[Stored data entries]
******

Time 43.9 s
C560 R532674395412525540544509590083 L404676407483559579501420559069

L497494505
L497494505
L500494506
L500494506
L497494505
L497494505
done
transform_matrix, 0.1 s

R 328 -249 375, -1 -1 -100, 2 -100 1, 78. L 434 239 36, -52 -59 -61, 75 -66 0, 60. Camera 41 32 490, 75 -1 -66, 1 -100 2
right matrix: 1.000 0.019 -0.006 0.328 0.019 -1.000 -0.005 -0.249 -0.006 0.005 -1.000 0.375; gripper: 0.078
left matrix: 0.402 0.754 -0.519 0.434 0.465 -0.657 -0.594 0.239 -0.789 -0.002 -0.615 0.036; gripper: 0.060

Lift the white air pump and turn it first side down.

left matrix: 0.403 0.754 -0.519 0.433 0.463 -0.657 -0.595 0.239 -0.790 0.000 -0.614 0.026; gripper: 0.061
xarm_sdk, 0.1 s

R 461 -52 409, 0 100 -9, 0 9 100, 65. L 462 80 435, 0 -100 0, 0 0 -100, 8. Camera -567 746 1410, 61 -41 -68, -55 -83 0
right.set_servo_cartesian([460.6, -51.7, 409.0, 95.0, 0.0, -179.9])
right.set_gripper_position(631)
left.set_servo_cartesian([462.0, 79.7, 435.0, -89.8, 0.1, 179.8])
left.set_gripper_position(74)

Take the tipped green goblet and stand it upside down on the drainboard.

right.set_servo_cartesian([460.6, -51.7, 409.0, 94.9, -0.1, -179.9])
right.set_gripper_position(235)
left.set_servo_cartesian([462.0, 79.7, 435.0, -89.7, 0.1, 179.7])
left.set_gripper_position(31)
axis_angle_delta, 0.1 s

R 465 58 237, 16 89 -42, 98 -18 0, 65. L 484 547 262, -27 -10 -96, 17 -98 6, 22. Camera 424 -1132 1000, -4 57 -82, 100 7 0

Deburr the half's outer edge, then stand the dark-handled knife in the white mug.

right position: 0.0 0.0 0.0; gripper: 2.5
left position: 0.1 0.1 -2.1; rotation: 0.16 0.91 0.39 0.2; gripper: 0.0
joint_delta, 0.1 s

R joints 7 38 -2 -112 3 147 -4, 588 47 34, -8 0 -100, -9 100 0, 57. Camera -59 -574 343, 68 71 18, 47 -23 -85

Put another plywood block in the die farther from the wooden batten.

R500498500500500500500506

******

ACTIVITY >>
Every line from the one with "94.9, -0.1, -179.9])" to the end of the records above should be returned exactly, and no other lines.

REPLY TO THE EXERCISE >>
right.set_servo_cartesian([460.6, -51.7, 409.0, 94.9, -0.1, -179.9])
right.set_gripper_position(235)
left.set_servo_cartesian([462.0, 79.7, 435.0, -89.7, 0.1, 179.7])
left.set_gripper_position(31)
axis_angle_delta, 0.1 s

R 465 58 237, 16 89 -42, 98 -18 0, 65. L 484 547 262, -27 -10 -96, 17 -98 6, 22. Camera 424 -1132 1000, -4 57 -82, 100 7 0

Deburr the half's outer edge, then stand the dark-handled knife in the white mug.

right position: 0.0 0.0 0.0; gripper: 2.5
left position: 0.1 0.1 -2.1; rotation: 0.16 0.91 0.39 0.2; gripper: 0.0
joint_delta, 0.1 s

R joints 7 38 -2 -112 3 147 -4, 588 47 34, -8 0 -100, -9 100 0, 57. Camera -59 -574 343, 68 71 18, 47 -23 -85

Put another plywood block in the die farther from the wooden batten.

R500498500500500500500506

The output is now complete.